Profile

Felipe Gonzalez

Associate Professor Felipe Gonzalez is an aeronautical engineer with a passion for innovation in the fields of aerial robotics and automation. He is interested in creating aerial robots, drones or UAVs that possess a high level of cognition using efficient on-board computer algorithms using advanced optimization and game theory approaches that assist us to understand and improve our physical and natural world. He is the co-author of several books in UAV based remote sensing and UAV based design based on evolutionary optimization and game strategies and as of 2020 has published over 140 refereed papers. To date he has been awarded $10.3M in chief investigator / partner investigator grants ($6.7M total cash + in-kind contributions).
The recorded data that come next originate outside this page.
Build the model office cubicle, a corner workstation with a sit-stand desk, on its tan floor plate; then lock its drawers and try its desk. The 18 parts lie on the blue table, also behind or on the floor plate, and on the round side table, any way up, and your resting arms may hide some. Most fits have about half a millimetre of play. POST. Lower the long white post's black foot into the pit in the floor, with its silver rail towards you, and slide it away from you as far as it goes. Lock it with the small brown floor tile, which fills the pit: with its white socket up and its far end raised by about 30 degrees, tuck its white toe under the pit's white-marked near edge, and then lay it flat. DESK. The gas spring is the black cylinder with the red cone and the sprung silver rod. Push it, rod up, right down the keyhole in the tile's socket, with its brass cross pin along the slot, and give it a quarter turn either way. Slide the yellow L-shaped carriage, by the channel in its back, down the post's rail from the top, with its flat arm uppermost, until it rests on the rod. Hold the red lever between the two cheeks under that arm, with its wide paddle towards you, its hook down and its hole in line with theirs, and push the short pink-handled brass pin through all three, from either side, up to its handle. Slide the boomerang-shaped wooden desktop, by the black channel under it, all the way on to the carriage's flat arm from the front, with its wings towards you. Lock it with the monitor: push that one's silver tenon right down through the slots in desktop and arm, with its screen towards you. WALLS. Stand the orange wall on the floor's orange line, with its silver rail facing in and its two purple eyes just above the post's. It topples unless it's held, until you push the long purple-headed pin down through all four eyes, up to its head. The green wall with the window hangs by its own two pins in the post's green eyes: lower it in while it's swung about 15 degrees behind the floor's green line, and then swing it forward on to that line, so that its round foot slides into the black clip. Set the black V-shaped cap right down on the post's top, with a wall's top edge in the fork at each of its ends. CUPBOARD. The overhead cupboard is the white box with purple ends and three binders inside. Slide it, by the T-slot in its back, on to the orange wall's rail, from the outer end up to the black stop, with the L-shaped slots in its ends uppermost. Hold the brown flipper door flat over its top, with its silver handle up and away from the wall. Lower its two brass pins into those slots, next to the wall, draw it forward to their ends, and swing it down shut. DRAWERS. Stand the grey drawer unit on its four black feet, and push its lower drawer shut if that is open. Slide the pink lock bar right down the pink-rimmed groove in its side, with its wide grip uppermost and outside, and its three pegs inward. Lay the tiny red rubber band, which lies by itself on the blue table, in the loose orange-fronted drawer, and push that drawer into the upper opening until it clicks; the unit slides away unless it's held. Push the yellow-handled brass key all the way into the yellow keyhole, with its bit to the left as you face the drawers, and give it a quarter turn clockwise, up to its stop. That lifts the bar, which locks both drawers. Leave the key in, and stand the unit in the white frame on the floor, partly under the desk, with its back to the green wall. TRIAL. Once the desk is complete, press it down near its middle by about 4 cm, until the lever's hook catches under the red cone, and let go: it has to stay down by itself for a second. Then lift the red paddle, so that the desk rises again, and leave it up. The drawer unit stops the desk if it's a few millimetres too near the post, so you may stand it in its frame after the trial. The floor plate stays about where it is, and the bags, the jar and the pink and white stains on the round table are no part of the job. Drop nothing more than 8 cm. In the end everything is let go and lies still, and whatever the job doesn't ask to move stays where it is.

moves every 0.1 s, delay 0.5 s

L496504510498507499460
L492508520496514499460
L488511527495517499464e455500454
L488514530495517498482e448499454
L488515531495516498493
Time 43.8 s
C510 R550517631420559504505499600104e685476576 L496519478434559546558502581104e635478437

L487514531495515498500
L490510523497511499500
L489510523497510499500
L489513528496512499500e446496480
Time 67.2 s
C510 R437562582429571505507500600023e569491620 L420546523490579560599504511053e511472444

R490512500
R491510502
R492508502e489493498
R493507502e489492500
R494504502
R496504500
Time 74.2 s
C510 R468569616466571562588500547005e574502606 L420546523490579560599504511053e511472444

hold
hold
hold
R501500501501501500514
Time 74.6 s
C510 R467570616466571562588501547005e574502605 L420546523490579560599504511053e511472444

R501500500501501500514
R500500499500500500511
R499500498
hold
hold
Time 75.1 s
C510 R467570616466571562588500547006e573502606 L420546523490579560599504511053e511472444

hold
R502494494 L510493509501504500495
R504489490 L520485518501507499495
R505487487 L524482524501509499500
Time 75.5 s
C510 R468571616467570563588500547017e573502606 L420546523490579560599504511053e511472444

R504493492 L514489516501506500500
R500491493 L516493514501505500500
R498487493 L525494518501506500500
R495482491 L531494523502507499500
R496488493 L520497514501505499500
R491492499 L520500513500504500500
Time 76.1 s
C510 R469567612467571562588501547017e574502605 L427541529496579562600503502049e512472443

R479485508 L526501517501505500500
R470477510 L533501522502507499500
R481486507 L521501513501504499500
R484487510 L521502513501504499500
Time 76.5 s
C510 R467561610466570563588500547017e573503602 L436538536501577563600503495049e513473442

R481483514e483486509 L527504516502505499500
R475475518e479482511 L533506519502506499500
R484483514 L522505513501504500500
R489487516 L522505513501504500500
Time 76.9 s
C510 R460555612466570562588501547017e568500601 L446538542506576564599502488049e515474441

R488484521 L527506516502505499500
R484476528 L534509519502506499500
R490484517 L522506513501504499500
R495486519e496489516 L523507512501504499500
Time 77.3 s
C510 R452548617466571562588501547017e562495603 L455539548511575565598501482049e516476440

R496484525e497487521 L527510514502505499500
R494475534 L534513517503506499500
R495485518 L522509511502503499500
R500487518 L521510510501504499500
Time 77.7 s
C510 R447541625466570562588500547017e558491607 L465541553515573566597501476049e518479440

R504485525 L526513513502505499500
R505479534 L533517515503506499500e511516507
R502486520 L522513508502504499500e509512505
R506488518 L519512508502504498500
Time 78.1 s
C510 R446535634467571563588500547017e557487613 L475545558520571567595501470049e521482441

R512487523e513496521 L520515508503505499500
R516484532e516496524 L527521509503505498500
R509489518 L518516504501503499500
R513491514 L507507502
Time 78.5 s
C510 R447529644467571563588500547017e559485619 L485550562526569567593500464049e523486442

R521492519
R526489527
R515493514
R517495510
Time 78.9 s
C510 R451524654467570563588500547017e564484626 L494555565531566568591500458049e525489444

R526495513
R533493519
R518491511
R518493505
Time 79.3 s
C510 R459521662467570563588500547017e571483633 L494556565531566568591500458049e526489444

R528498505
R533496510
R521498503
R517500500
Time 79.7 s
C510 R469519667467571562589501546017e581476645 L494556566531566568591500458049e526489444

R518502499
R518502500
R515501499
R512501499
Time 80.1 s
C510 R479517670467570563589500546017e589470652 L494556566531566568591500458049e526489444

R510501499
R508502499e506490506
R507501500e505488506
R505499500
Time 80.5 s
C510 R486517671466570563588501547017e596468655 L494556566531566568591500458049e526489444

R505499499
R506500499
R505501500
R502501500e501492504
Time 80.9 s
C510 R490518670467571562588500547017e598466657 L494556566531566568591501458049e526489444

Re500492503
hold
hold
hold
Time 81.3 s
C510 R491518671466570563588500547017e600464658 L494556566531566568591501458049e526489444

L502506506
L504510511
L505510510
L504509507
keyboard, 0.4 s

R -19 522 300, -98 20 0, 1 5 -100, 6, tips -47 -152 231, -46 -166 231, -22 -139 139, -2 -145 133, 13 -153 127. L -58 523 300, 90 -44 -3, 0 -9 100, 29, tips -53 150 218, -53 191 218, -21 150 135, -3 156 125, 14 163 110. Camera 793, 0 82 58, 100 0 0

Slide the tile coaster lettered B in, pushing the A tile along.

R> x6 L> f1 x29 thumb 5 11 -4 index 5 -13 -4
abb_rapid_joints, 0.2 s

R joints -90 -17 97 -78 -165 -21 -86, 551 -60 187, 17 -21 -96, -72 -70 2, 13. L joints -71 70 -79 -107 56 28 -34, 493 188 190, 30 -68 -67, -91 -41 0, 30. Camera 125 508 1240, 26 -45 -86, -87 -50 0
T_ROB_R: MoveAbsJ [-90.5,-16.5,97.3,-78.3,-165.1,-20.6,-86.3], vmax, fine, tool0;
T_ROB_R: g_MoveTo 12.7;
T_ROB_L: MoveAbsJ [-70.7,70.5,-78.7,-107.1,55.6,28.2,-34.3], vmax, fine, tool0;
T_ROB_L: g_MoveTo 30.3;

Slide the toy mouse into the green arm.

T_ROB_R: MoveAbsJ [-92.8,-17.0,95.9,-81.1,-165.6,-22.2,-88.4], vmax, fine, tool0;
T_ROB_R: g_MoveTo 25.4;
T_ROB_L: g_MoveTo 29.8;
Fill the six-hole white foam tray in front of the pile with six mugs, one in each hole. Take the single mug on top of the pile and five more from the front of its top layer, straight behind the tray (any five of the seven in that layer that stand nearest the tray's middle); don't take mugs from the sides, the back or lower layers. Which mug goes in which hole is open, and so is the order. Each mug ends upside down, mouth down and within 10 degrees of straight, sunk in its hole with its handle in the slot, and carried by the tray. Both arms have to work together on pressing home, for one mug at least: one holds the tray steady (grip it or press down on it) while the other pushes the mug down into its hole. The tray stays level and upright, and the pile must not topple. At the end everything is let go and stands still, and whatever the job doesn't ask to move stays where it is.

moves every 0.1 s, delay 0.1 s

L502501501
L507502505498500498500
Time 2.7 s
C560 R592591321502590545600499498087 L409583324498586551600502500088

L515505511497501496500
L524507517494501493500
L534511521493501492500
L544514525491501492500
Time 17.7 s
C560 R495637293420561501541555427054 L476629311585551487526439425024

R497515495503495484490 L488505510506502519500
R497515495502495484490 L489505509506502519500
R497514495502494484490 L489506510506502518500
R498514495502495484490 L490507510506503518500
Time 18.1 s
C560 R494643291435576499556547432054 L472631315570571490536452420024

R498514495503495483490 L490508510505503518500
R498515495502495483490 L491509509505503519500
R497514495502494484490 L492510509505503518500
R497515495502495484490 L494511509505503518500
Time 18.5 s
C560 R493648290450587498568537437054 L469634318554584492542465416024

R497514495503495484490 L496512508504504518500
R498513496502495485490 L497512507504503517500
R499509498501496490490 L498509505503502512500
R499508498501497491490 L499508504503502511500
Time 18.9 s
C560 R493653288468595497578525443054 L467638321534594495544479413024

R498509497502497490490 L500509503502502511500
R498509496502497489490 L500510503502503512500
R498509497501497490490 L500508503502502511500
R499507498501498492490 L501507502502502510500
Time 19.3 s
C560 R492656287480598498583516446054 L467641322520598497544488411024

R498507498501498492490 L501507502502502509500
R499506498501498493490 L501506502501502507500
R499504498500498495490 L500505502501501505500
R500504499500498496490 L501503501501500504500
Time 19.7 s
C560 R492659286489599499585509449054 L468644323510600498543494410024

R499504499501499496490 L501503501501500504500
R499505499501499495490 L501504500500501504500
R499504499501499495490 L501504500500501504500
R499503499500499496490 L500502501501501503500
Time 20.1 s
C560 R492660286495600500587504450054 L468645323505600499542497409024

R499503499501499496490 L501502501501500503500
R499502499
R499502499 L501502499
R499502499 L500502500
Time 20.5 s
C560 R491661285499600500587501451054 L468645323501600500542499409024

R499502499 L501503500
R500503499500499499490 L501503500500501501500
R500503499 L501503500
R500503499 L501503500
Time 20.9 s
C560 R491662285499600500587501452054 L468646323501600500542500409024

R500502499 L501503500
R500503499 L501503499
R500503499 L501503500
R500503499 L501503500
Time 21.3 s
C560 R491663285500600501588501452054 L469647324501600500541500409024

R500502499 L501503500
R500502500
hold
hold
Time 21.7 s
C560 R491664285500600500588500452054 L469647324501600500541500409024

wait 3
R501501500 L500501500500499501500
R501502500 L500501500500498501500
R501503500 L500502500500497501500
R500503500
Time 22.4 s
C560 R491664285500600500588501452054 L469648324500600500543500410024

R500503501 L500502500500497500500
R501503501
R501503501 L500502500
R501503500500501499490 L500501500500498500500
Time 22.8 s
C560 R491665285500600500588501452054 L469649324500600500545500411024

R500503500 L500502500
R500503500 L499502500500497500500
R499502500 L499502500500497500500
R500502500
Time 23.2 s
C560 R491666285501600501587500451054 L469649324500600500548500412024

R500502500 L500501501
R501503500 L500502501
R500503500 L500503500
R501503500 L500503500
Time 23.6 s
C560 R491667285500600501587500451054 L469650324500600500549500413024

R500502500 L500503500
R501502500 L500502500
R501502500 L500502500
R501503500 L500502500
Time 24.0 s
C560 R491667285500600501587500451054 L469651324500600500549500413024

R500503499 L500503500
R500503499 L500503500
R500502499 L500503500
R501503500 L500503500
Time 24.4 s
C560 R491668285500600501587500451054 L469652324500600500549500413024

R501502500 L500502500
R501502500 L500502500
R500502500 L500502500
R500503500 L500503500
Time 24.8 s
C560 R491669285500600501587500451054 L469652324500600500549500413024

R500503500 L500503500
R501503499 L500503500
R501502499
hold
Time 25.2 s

This grant income represents a mixture of sole investigator funding, ARC DP, ARC LIEF, ARC Linkages, international, multidisciplinary collaborative grants and funding from industry.

A/Prof Gonzalez research spans UAV autonomy and UAV based remote sensing.  He currently leads two ARC Discovery projects on single and multi-UAV navigation in GPS denied environments. Hus research team is developing UAV systems which address the challenges in perception, localization and mapping. The systems being developed optimally balances localisation, mapping and other objectives in order to solve sequential decision tasks under map and pose uncertainty using an innovative approach by combining Simultaneous Localization and Mapping (SLAM) algorithms with Partially Observable Markov Decision Processes (POMDP).

Associate Professor Gonzalez works on UAV based remote sensing spans, agriculture, plant bio-security, air quality, environmental monitoring, and conservation. His research team has developed several object detection algorithms for wildlife and sealife, weeds, and coral bleaching and marine debris using UAV based RGB and hyperspectral data and deep learning.

In 2019 and 2020, he received a grant from Microsoft via the Microsoft AI for Earth program which is designed to use technology to help mitigate and adapt to challenges such as climate change and the catastrophic loss of biodiversity and the impact of marine debris in costal and reef ecosystems . In collaboration with the Australian Institute for Marine Science (AIMS) he has captured data from drones flying at 60m above the Great Barrier Reef at vulnerable reef locations.

He is also a CI on the “Airborne ultrafine particles in Australian cities: sources, effects and mitigation” Linkage project. This project aims to address the acute deficiency of knowledge in Australia on urban airborne ultrafine particles, originating from transport and other anthropogenic sources, which pose significant health and environmental risks. It consists of an extensive multi-city, cross-disciplinary study using state of the art instrumentation and data analytic techniques and UAVs.